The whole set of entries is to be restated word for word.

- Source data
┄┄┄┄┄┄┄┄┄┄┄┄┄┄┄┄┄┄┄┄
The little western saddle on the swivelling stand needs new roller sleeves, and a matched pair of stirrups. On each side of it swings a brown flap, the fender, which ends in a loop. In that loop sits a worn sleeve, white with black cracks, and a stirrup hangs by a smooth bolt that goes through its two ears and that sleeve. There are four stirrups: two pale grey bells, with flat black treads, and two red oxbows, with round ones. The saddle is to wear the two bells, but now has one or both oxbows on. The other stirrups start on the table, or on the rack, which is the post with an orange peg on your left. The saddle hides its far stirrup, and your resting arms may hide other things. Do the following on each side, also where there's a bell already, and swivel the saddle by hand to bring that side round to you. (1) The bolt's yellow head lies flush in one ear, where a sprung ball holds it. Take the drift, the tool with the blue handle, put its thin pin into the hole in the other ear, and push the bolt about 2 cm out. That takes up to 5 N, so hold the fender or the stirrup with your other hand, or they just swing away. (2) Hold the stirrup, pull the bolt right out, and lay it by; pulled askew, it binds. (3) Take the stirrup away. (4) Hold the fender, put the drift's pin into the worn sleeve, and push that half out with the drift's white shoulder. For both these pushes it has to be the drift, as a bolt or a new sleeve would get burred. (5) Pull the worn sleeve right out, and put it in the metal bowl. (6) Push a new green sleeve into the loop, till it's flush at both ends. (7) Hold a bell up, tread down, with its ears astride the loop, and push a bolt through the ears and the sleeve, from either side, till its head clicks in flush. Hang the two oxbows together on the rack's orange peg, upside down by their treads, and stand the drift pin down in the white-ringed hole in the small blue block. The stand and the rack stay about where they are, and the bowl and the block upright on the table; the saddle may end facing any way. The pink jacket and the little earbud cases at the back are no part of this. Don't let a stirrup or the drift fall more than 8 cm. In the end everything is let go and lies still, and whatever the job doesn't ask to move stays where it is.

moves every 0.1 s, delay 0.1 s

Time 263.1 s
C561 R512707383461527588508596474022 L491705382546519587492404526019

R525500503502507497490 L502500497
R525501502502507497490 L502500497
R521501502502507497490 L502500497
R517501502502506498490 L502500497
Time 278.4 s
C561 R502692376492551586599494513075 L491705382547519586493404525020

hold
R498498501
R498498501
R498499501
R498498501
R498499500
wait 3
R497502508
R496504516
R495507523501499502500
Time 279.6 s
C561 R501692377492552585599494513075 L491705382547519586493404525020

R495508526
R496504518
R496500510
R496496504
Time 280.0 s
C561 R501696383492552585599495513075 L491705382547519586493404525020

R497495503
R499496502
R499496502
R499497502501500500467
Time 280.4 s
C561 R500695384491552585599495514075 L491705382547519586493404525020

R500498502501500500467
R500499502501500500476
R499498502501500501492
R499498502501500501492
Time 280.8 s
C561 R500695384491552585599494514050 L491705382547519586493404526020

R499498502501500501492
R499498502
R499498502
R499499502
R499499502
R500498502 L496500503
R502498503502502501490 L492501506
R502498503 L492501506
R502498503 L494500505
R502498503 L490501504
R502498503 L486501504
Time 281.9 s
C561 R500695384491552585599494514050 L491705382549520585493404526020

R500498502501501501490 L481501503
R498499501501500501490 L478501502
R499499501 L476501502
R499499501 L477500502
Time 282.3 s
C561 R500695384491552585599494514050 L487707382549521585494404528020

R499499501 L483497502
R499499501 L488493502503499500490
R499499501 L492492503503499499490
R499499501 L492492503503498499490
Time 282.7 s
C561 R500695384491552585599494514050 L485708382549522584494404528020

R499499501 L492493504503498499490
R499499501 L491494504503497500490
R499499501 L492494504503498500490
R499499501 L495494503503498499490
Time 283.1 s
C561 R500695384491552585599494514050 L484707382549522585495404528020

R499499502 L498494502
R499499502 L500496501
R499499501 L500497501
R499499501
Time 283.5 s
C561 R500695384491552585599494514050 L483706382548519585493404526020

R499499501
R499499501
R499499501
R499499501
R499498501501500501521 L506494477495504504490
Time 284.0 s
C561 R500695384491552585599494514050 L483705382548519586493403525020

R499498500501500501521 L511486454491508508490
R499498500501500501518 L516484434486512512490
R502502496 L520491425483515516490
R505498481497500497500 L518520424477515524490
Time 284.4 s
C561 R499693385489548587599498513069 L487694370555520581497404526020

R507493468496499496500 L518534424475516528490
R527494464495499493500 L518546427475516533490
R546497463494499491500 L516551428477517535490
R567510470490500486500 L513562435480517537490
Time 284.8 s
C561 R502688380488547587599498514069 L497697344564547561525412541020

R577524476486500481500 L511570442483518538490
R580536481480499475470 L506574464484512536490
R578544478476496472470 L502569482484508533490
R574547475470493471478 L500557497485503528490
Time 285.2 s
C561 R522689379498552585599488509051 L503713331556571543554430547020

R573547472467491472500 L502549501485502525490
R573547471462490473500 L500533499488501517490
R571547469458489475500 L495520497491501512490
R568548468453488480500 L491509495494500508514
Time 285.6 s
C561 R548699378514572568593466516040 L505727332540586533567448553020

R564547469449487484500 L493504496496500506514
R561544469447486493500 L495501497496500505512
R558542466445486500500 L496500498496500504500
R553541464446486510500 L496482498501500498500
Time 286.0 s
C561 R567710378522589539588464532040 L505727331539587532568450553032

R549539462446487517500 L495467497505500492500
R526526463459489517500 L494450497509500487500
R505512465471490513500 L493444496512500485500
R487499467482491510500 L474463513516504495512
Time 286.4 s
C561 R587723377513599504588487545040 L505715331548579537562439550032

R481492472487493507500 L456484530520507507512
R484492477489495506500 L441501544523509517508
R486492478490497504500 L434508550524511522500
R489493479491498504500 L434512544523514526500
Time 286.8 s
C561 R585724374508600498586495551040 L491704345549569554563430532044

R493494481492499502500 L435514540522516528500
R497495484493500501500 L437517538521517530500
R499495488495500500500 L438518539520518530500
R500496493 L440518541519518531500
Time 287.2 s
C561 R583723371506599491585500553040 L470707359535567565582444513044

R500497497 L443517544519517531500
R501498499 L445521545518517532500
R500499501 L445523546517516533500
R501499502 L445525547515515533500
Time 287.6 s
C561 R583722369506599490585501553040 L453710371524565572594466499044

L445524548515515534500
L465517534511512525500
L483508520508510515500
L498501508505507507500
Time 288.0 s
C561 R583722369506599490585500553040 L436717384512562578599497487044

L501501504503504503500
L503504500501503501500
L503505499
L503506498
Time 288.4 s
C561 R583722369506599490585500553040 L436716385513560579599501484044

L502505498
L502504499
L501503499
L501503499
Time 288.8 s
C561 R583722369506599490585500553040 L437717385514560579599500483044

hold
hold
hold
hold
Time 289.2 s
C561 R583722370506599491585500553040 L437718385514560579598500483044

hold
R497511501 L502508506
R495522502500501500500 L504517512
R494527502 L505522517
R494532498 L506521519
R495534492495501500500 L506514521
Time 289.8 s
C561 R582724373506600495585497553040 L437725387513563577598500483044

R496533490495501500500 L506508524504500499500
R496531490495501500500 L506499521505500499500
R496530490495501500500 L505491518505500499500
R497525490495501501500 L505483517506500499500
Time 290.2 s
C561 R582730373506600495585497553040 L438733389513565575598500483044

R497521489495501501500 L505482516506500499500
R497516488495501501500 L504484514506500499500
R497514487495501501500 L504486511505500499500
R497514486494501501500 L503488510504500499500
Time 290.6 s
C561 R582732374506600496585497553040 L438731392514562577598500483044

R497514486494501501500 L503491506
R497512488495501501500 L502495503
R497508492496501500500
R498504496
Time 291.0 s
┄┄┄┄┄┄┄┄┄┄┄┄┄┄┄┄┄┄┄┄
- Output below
The little western saddle on the swivelling stand needs new roller sleeves, and a matched pair of stirrups. On each side of it swings a brown flap, the fender, which ends in a loop. In that loop sits a worn sleeve, white with black cracks, and a stirrup hangs by a smooth bolt that goes through its two ears and that sleeve. There are four stirrups: two pale grey bells, with flat black treads, and two red oxbows, with round ones. The saddle is to wear the two bells, but now has one or both oxbows on. The other stirrups start on the table, or on the rack, which is the post with an orange peg on your left. The saddle hides its far stirrup, and your resting arms may hide other things. Do the following on each side, also where there's a bell already, and swivel the saddle by hand to bring that side round to you. (1) The bolt's yellow head lies flush in one ear, where a sprung ball holds it. Take the drift, the tool with the blue handle, put its thin pin into the hole in the other ear, and push the bolt about 2 cm out. That takes up to 5 N, so hold the fender or the stirrup with your other hand, or they just swing away. (2) Hold the stirrup, pull the bolt right out, and lay it by; pulled askew, it binds. (3) Take the stirrup away. (4) Hold the fender, put the drift's pin into the worn sleeve, and push that half out with the drift's white shoulder. For both these pushes it has to be the drift, as a bolt or a new sleeve would get burred. (5) Pull the worn sleeve right out, and put it in the metal bowl. (6) Push a new green sleeve into the loop, till it's flush at both ends. (7) Hold a bell up, tread down, with its ears astride the loop, and push a bolt through the ears and the sleeve, from either side, till its head clicks in flush. Hang the two oxbows together on the rack's orange peg, upside down by their treads, and stand the drift pin down in the white-ringed hole in the small blue block. The stand and the rack stay about where they are, and the bowl and the block upright on the table; the saddle may end facing any way. The pink jacket and the little earbud cases at the back are no part of this. Don't let a stirrup or the drift fall more than 8 cm. In the end everything is let go and lies still, and whatever the job doesn't ask to move stays where it is.

moves every 0.1 s, delay 0.1 s

Time 263.1 s
C561 R512707383461527588508596474022 L491705382546519587492404526019

R525500503502507497490 L502500497
R525501502502507497490 L502500497
R521501502502507497490 L502500497
R517501502502506498490 L502500497
Time 278.4 s
C561 R502692376492551586599494513075 L491705382547519586493404525020

hold
R498498501
R498498501
R498499501
R498498501
R498499500
wait 3
R497502508
R496504516
R495507523501499502500
Time 279.6 s
C561 R501692377492552585599494513075 L491705382547519586493404525020

R495508526
R496504518
R496500510
R496496504
Time 280.0 s
C561 R501696383492552585599495513075 L491705382547519586493404525020

R497495503
R499496502
R499496502
R499497502501500500467
Time 280.4 s
C561 R500695384491552585599495514075 L491705382547519586493404525020

R500498502501500500467
R500499502501500500476
R499498502501500501492
R499498502501500501492
Time 280.8 s
C561 R500695384491552585599494514050 L491705382547519586493404526020

R499498502501500501492
R499498502
R499498502
R499499502
R499499502
R500498502 L496500503
R502498503502502501490 L492501506
R502498503 L492501506
R502498503 L494500505
R502498503 L490501504
R502498503 L486501504
Time 281.9 s
C561 R500695384491552585599494514050 L491705382549520585493404526020

R500498502501501501490 L481501503
R498499501501500501490 L478501502
R499499501 L476501502
R499499501 L477500502
Time 282.3 s
C561 R500695384491552585599494514050 L487707382549521585494404528020

R499499501 L483497502
R499499501 L488493502503499500490
R499499501 L492492503503499499490
R499499501 L492492503503498499490
Time 282.7 s
C561 R500695384491552585599494514050 L485708382549522584494404528020

R499499501 L492493504503498499490
R499499501 L491494504503497500490
R499499501 L492494504503498500490
R499499501 L495494503503498499490
Time 283.1 s
C561 R500695384491552585599494514050 L484707382549522585495404528020

R499499502 L498494502
R499499502 L500496501
R499499501 L500497501
R499499501
Time 283.5 s
C561 R500695384491552585599494514050 L483706382548519585493404526020

R499499501
R499499501
R499499501
R499499501
R499498501501500501521 L506494477495504504490
Time 284.0 s
C561 R500695384491552585599494514050 L483705382548519586493403525020

R499498500501500501521 L511486454491508508490
R499498500501500501518 L516484434486512512490
R502502496 L520491425483515516490
R505498481497500497500 L518520424477515524490
Time 284.4 s
C561 R499693385489548587599498513069 L487694370555520581497404526020

R507493468496499496500 L518534424475516528490
R527494464495499493500 L518546427475516533490
R546497463494499491500 L516551428477517535490
R567510470490500486500 L513562435480517537490
Time 284.8 s
C561 R502688380488547587599498514069 L497697344564547561525412541020

R577524476486500481500 L511570442483518538490
R580536481480499475470 L506574464484512536490
R578544478476496472470 L502569482484508533490
R574547475470493471478 L500557497485503528490
Time 285.2 s
C561 R522689379498552585599488509051 L503713331556571543554430547020

R573547472467491472500 L502549501485502525490
R573547471462490473500 L500533499488501517490
R571547469458489475500 L495520497491501512490
R568548468453488480500 L491509495494500508514
Time 285.6 s
C561 R548699378514572568593466516040 L505727332540586533567448553020

R564547469449487484500 L493504496496500506514
R561544469447486493500 L495501497496500505512
R558542466445486500500 L496500498496500504500
R553541464446486510500 L496482498501500498500
Time 286.0 s
C561 R567710378522589539588464532040 L505727331539587532568450553032

R549539462446487517500 L495467497505500492500
R526526463459489517500 L494450497509500487500
R505512465471490513500 L493444496512500485500
R487499467482491510500 L474463513516504495512
Time 286.4 s
C561 R587723377513599504588487545040 L505715331548579537562439550032

R481492472487493507500 L456484530520507507512
R484492477489495506500 L441501544523509517508
R486492478490497504500 L434508550524511522500
R489493479491498504500 L434512544523514526500
Time 286.8 s
C561 R585724374508600498586495551040 L491704345549569554563430532044

R493494481492499502500 L435514540522516528500
R497495484493500501500 L437517538521517530500
R499495488495500500500 L438518539520518530500
R500496493 L440518541519518531500
Time 287.2 s
C561 R583723371506599491585500553040 L470707359535567565582444513044

R500497497 L443517544519517531500
R501498499 L445521545518517532500
R500499501 L445523546517516533500
R501499502 L445525547515515533500
Time 287.6 s
C561 R583722369506599490585501553040 L453710371524565572594466499044

L445524548515515534500
L465517534511512525500
L483508520508510515500
L498501508505507507500
Time 288.0 s
C561 R583722369506599490585500553040 L436717384512562578599497487044

L501501504503504503500
L503504500501503501500
L503505499
L503506498
Time 288.4 s
C561 R583722369506599490585500553040 L436716385513560579599501484044

L502505498
L502504499
L501503499
L501503499
Time 288.8 s
C561 R583722369506599490585500553040 L437717385514560579599500483044

hold
hold
hold
hold
Time 289.2 s
C561 R583722370506599491585500553040 L437718385514560579598500483044

hold
R497511501 L502508506
R495522502500501500500 L504517512
R494527502 L505522517
R494532498 L506521519
R495534492495501500500 L506514521
Time 289.8 s
C561 R582724373506600495585497553040 L437725387513563577598500483044

R496533490495501500500 L506508524504500499500
R496531490495501500500 L506499521505500499500
R496530490495501500500 L505491518505500499500
R497525490495501501500 L505483517506500499500
Time 290.2 s
C561 R582730373506600495585497553040 L438733389513565575598500483044

R497521489495501501500 L505482516506500499500
R497516488495501501500 L504484514506500499500
R497514487495501501500 L504486511505500499500
R497514486494501501500 L503488510504500499500
Time 290.6 s
C561 R582732374506600496585497553040 L438731392514562577598500483044

R497514486494501501500 L503491506
R497512488495501501500 L502495503
R497508492496501500500
R498504496
Time 291.0 s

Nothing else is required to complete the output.